Esse projeto é um convite para quebrar o tabu. Um canal de inspiração e de informação para quem vive o luto e para quem deseja ajudar

A arte de se despedir da vida em uma história sobre a amizade masculina

Julian (Ricardo Darín) é um ator argentino que vive em Madri com seu cão, Truman. É divorciado e está morrendo de um câncer de pulmão que se espalhou pelo corpo. Quando decide que não vale a pena continuar o tratamento ele recebe a visita de um velho amigo com quem vive momentos tocantes que nos levam a refletir sobre a coragem, o amor e a finitude

O filme Truman, do barcelonês Cesc Gay (2015), que estreou no Brasil na última semana, conta os quatro dias da visita a Julian de Tomás (Javier Cámara) que o acompanha na tarefa de encontrar um novo lar para o velho cachorro da raça Bulmastif. É a despedida da vida de um homem de meia idade, um ex-galã, como ele lembra em um momento tocante de consciência da inexorável decadência física, e contém os aspectos mais ternos, estranhos e cruelmente divertidos que caracterizam a amizade de dois homens (e um cão) diante de uma adversidade.

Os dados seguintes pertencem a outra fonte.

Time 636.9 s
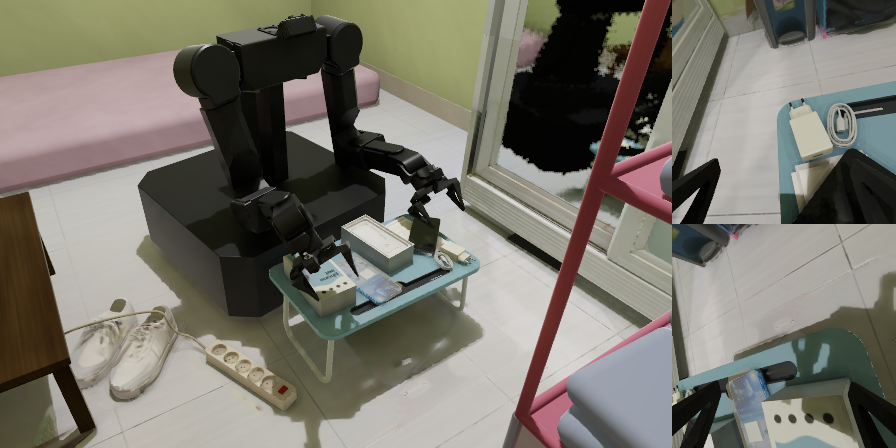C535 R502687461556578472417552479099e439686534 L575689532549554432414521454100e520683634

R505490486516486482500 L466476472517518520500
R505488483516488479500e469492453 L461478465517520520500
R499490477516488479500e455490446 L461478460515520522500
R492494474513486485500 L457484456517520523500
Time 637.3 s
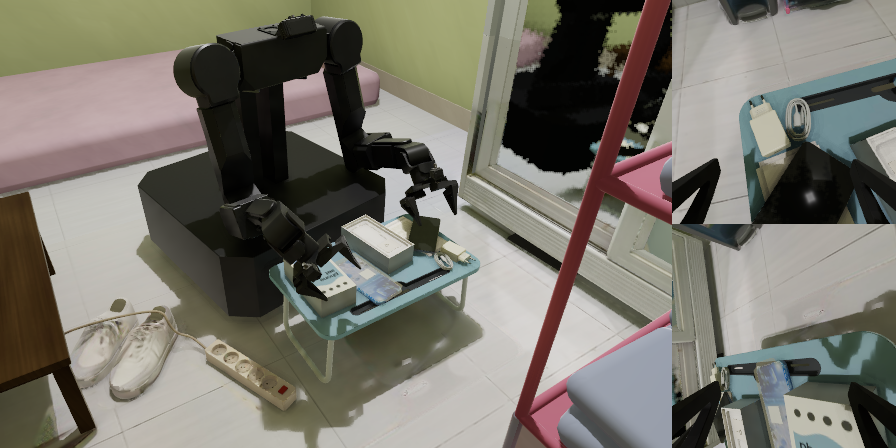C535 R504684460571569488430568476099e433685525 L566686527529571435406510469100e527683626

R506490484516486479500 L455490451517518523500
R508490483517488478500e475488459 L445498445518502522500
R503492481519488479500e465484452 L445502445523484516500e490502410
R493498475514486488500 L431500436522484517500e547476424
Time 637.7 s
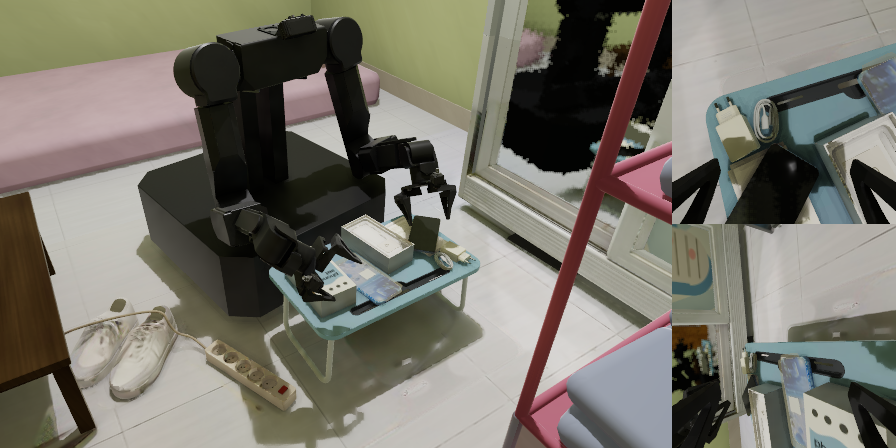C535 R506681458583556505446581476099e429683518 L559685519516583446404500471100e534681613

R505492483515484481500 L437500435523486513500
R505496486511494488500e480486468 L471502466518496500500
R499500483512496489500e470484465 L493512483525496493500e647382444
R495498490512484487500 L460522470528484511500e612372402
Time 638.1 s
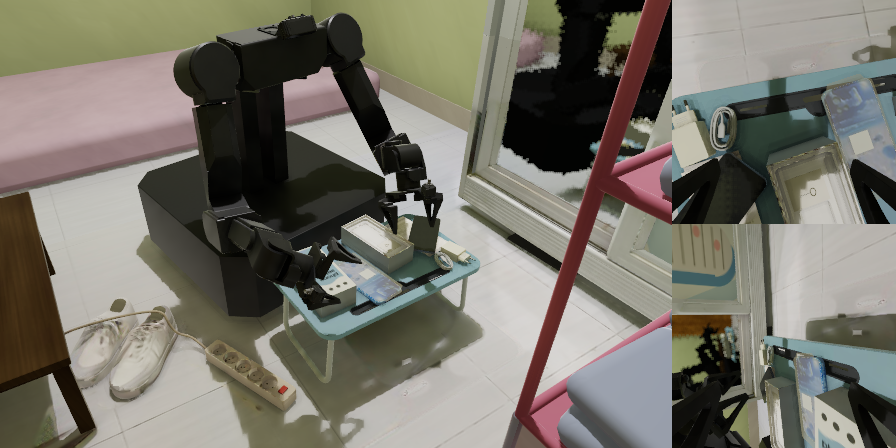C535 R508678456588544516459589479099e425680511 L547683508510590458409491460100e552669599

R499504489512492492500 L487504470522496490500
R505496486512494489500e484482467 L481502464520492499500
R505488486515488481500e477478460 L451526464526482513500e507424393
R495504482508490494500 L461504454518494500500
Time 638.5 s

Truman é um filme sobre a amizade masculina e a morte. E toca em pontos importantes sobre as duas coisas. É especialmente real e corajoso quando retrata as situações prosaicas que envolvem a relação travada mas amorosa entre dois homens: diálogos curtos, piadas toscas, carinho meio envergonhado, fidelidade à toda prova. Mas também a falta de jeito de ambos em lidar com o luto antecipado.

truman

A decisão de Julian de desistir de ganhar mais tempo através de um tratamento que exigiria grandes sacrifícios nos faz refletir sobre o prolongamento da vida e as conseqüências que uma escolha sobre como morrer, seja qual for, implica sobre nós mesmos e as pessoas que nos cercam. Não é fácil para quem opta por deixar de se tratar. Não é simples para quem cuida, ama e se sente responsável pelo doente. Exige coragem, determinação e é absolutamente particular. Haverá sofrimento em qualquer alternativa. Falar e pensar a respeito pode nos ajudar a compreender e, se acontecer com a gente ou com alguém perto de nós, lidar com o tema com mais sabedoria e compaixão.

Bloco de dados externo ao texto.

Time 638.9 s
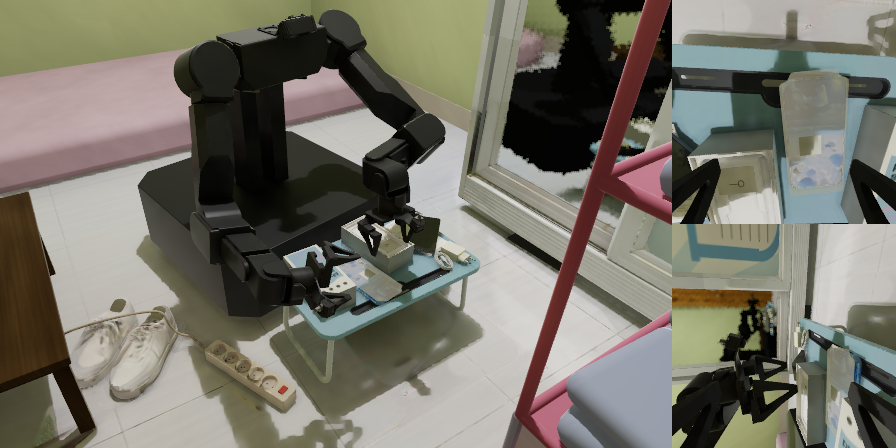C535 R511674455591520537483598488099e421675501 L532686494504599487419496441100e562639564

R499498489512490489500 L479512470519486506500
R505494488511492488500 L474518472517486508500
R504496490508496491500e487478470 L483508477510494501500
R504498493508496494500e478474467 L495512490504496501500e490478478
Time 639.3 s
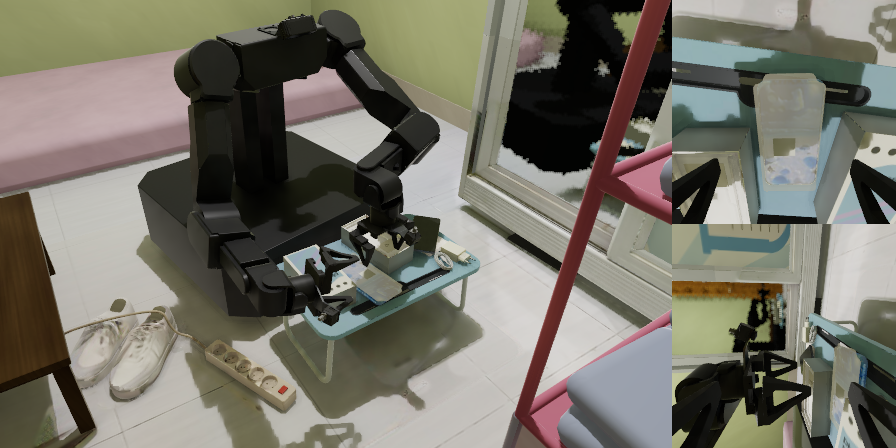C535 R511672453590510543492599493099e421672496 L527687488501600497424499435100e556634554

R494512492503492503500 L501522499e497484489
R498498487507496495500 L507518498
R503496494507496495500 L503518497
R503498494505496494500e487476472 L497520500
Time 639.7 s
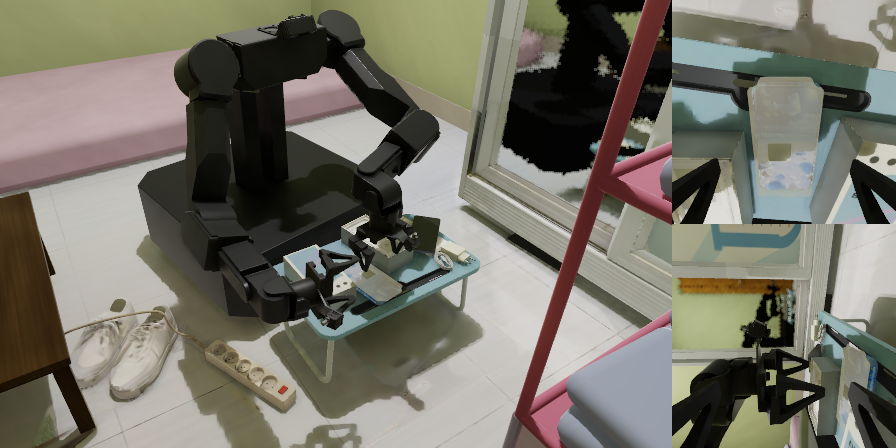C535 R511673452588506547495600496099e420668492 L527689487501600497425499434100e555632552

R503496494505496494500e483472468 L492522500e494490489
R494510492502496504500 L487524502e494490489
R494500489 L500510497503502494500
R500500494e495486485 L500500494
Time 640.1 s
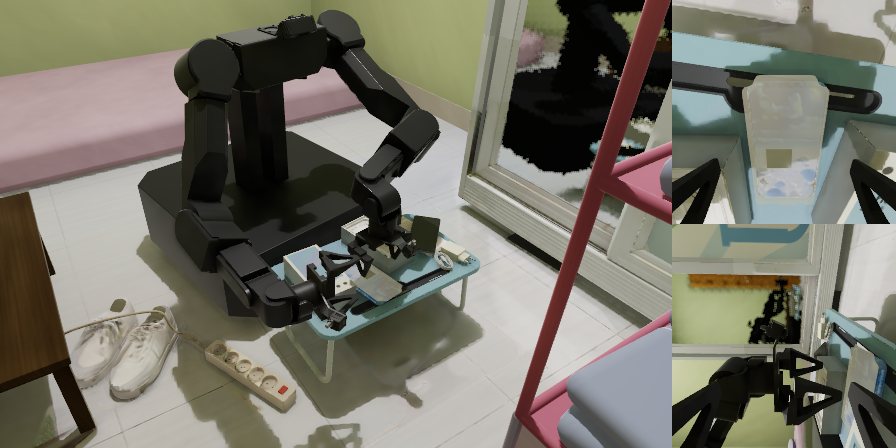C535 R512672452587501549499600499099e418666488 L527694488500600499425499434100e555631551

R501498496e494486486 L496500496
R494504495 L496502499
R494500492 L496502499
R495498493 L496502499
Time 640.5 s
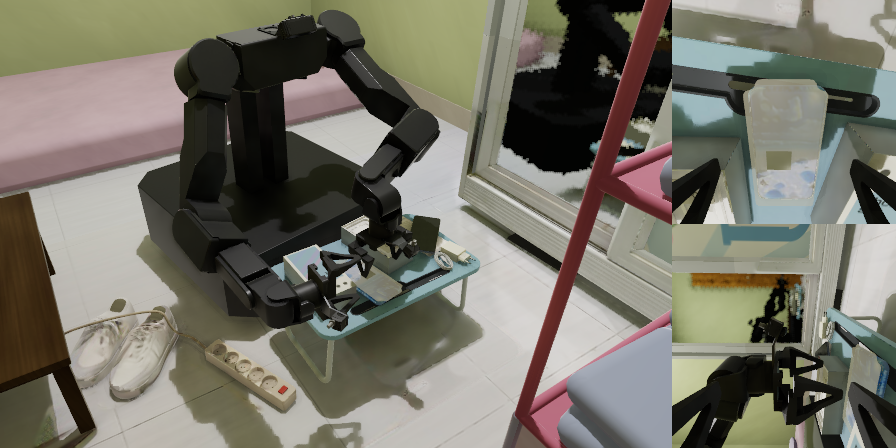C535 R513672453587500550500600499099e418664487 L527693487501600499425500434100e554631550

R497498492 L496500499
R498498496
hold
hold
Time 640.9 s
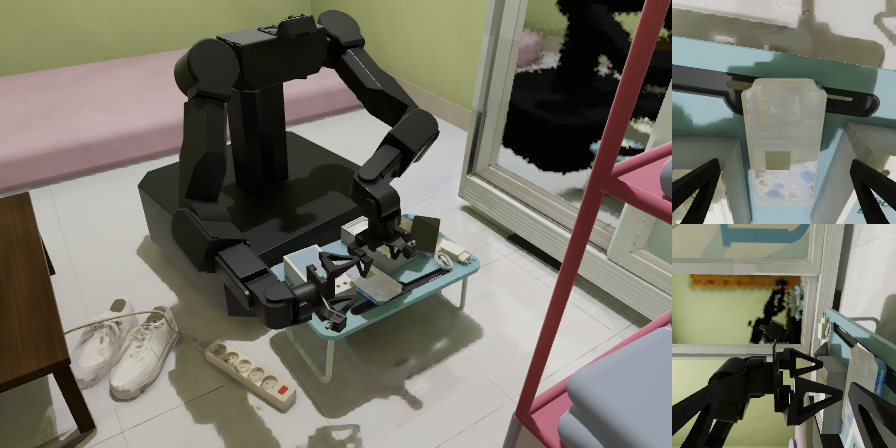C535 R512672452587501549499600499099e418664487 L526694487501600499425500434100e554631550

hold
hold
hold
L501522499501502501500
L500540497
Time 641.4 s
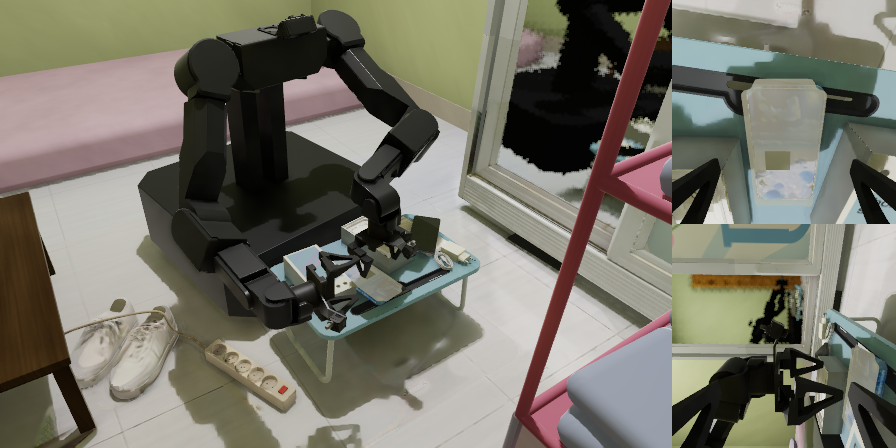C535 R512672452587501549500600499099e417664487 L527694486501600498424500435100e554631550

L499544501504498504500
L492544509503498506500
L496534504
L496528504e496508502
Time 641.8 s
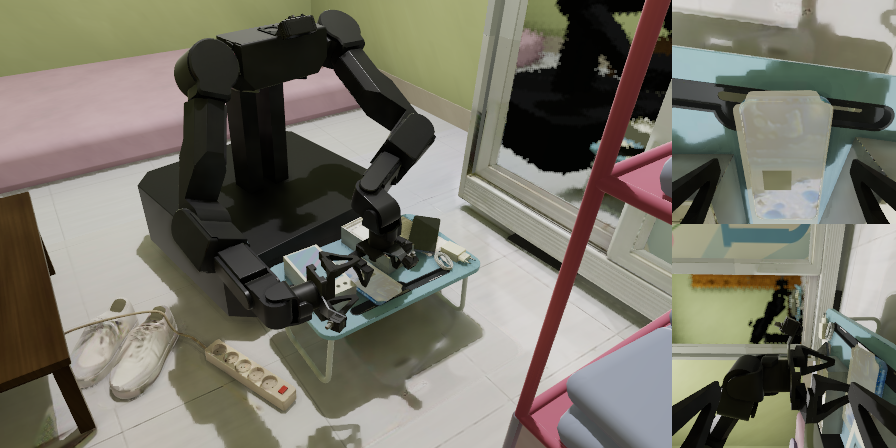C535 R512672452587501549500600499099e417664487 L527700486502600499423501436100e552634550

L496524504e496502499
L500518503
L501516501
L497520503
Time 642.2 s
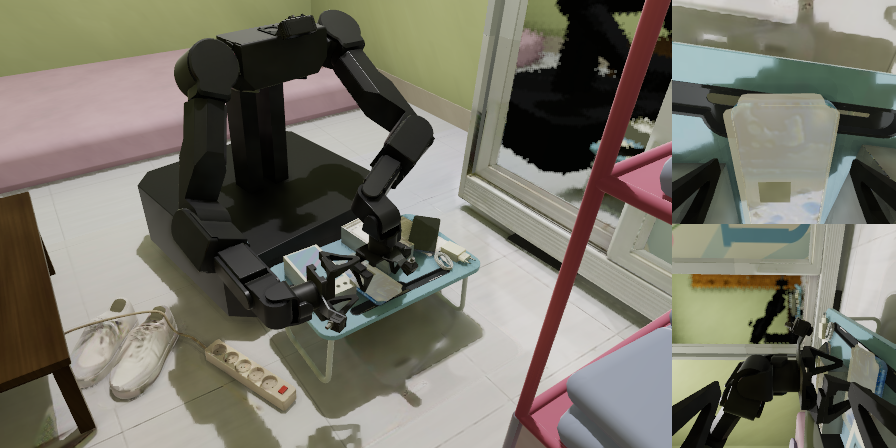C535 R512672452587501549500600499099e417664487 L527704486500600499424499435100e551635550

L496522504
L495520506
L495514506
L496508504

Há também o retrato de questões cotidianas que afetam a rotina de quem encara o próprio fim. Diante da perspectiva da morte, Julian não se constrange em abordar o casal de conhecidos que finge não o ver em um restaurante para evitar o encontro embaraçoso com alguém que sabem estar doente. Ele também não se intimida em trocar a visão cética que manteve por toda uma vida como ateu pelo desejo sincero de acreditar que há, sim, alguma coisa “do lado de lá”. E tem a grandeza de abrir mão do seu maior companheiro, o bonachão Truman, para garantir que fique bem depois da sua partida.

Impossível não rir, se comover ou se debulhar em lágrimas com este filme tão lindo.